Depth First Search, Topological Sort, MST's

CS146

Chris Pollett

May 5, 2014

Outline

Depth First Search
Quiz
Topological Sort
Minimal Spanning Trees

Introduction

Last week, we started talking about graph representation and algorithms.
We said a graph `G=(V, E)` could be represented either using an adjacency list representation or an adjacency-matrix representation.
We then gave an algorithm for breadth-first search on a graph and showed an example.
We argued that this algorithm had `O(|V| +|E|)` runtime.
Our algorithm as part of its computation computed the node by which a given node got "discovered" and added to frontier queue.
Let's take a look at how we could use this information to compute a path from a start node to a given vertex...

Shortest paths

The following code prints the shortest path from vertex `s` to vertex `v` in a graph `G` assuming BFS has already computed a breadth-first tree. I.e., so each node `v` has its parent value `v.pi` set as described in the BFS algorithm.

PRINT-PATH(G, s, v)
1 if v == s
2    print s
3 elseif v.pi = NIL
4    print "no path from" s "to" v "exists"
5 else PRINT-PATH(G, s, v.pi)
6    print v

Depth First Search

Depth-first search explores edges out of the most recently discovered vertex `v` that still has unexplored edges leaving it.
Once all of `v`'s edges have been explored, the search "backtracks" to explore edges leaving the vertex from which `v` was discovered.
The process continues until we explore all the vertices reachable from the original source vertex...

Depth First Pseudo-code

As with breadth first search, we keep track of node color and predecessor `pi`. We also make use of a global variable time to timestamp a vertex `v` for when it was discovered `v.d` and when it was finished `v.f` (its adjacency list has been completely examined).

DFS(G)
1 for each vertex u in G.V //initialization
2    u.color = WHITE (recall white means unexplored)   
3    u.pi = nil
4 time = 0
5 for each vertex u in G.V
6    if u.color == WHITE
7        DFS-VISIT(G,u)


DFS-VISIT(G,u)
 1 time = time + 1
 2 u.d = time
 3 u.color = GRAY
 4 for each v in G.adj[u]
 5    if v.color == WHITE
 6        v.pi = u
 7        DFS-VISIT(G, v) // recursion means we're using a stack implicitly
 8 u.color = BLACK
 9 time = time + 1
10 u.f = time

DFS Example

The above sequence of images illustrate the progress of depth first search on a six node graph.
White means unexplored, gray indicates a node has been discovered but not all of its children have been explored, black means all of the children of a node have been explored.
The numbers of the form `d`/`f` in a node indicate discover (d) and finishing times (f).
Dotted edges indicating B, F, C on an edge denote a back edge (an edge connecting a vertex `u` to an ancestor in a depth first tree), a forward edge (an edge connecting a vertex `u` to a descendent in a depth-first tree), and cross edges (vertices that are nontree but are neither back or forward)
We might get cross edges when we explore one connected component of the graph then in line 5 of DFS cycle to a new vertex in `G.V`.
Notice we are using color to prevent getting into a loop because of back-edges.

DFS Run-time

Lines 1-3 and 5-7 to of DFS take `Theta(|V|)` time to execute excluding the calls to DFS-VISIT.
The procedure DFS-VISIT is called exactly once for each vertex `v in V`, since the vertex `u` on which DFS-VISIT is invoked must be white and the first thing DFS-VISIT does is paint vertex `u` gray.
During an execution of DFS-VISIT(G, v), the loop on lines 4-7 executes |Adj[v]| times. Since
`sum_(v in V) |Adj[v]| = Theta(|E|)`,
the total cost of lines 4-7 is `Theta(|E|)`
So the total run time is `Theta(|V| + |E|)`.

Quiz (Sec 5)

Which of the following statements is true?
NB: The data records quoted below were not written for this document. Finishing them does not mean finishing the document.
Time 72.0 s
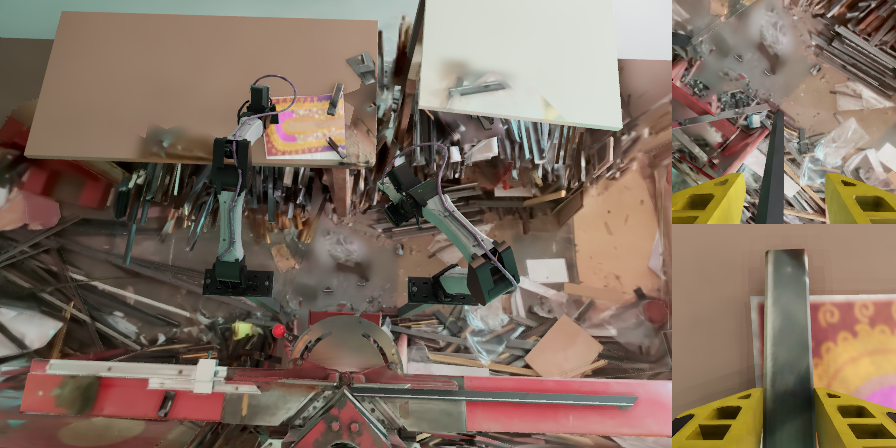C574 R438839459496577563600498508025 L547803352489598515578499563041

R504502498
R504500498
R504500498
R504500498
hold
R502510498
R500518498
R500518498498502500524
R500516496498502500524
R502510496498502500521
The run-time of the function LCS-LENGTH from last week only depended on the length of the longer sequence.
The ACTIVITY-SELECTOR problem can be solved using a greedy algorithm.
The breadth-first search algorithm from last week makes use of a stack.

Quiz (Sec 6)

Which of the following statements is true?
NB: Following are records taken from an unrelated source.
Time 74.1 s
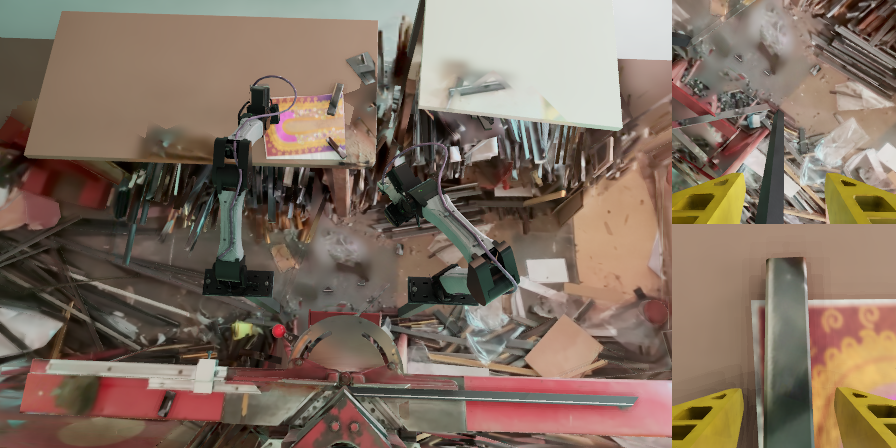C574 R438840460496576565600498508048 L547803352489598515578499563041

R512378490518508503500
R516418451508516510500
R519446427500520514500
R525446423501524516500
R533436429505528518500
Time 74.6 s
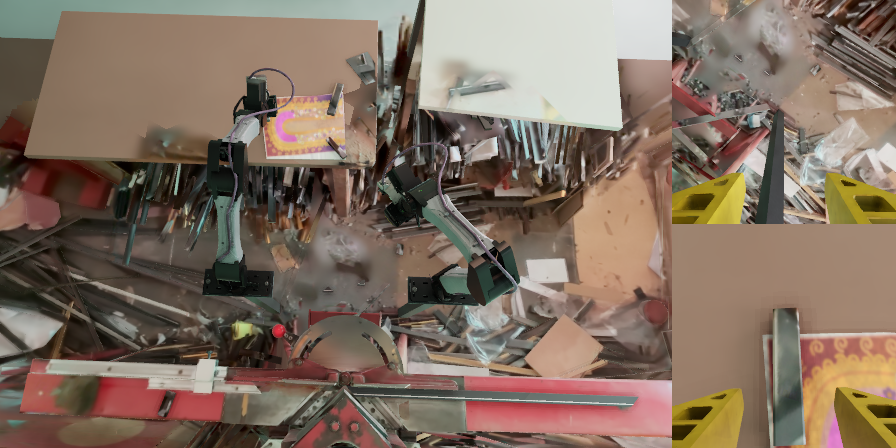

The run-time of the function LCS-LENGTH from last week only depended on the length of the shorter sequence.
The ACTIVITY-SELECTOR problem cannot be solved using Dynamic Programming.
The breadth-first search algorithm from last week makes use of a queue.

Topological Sort

A topological sort of a directed acyclic graph (dag) `G=(V, E)` is a linear ordering of all its vertices such that if `G` contains an edge `(u,v)`, then `u` appears before `v` in the ordering.
If the graph had a cycle such an order would be possible.
We can view a topological sort of a graph as an ordering of its vertices along a horizontal line so that all directed edges go from left to right.
The above image illustrates an example of this.
As indicated by the above example, topological sorting can be useful for scheduling and planning. (In the above, it might be important for ordering how to put clothes on).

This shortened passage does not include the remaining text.